Friday, June 1, 2012

Santana

I vowed early on not to blog too much about sports, as aware that many who otherwise share interests with me lack my obsession, but tonight's extraordinary event--Johan Santana's pitching the first no-hitter in Met history...deserves mention. When I went  to  the Met conference at Hofstra month before last, the fifty-year futility of the franchise in his respect was a leitmotif. That the moment of deliverance has finally arrived is a real tonic for a franchise that has been star crossed by an abrupt ending to their 2006 playoff drive, traumatic collapses in 2007 and 2008, a series of injury-riddled, mediocre seasons, financial instability, bad karma--all of this negativity was lifted in an instant by Santana's extraordinary achievement.

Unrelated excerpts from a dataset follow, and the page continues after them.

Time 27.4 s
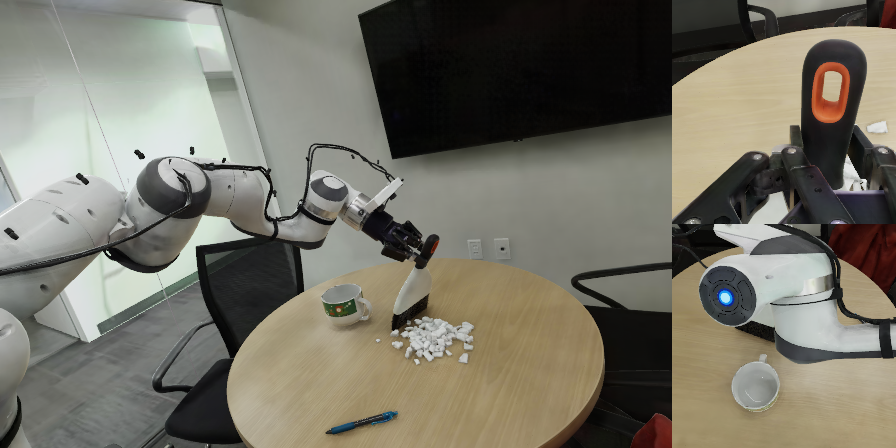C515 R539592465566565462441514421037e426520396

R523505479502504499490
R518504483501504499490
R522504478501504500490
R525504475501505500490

That it was done by such a special player, a Venezuelan lefthander of incredible agility and intelligence someone who has starred for two estimable franchises, the Mets and the Twins, who has come back from shoulder surgery of a sort that has severely damaged many careers, makes it even more worth it.

Sometimes pessimism is a concession to the realities of life, but more often pessimism is a burden, a residue of negativity with which we saddle ourselves The way Santana's achievement dispelled Met fans' pessimism is a good augury for how we should always assume that better possibilities are near.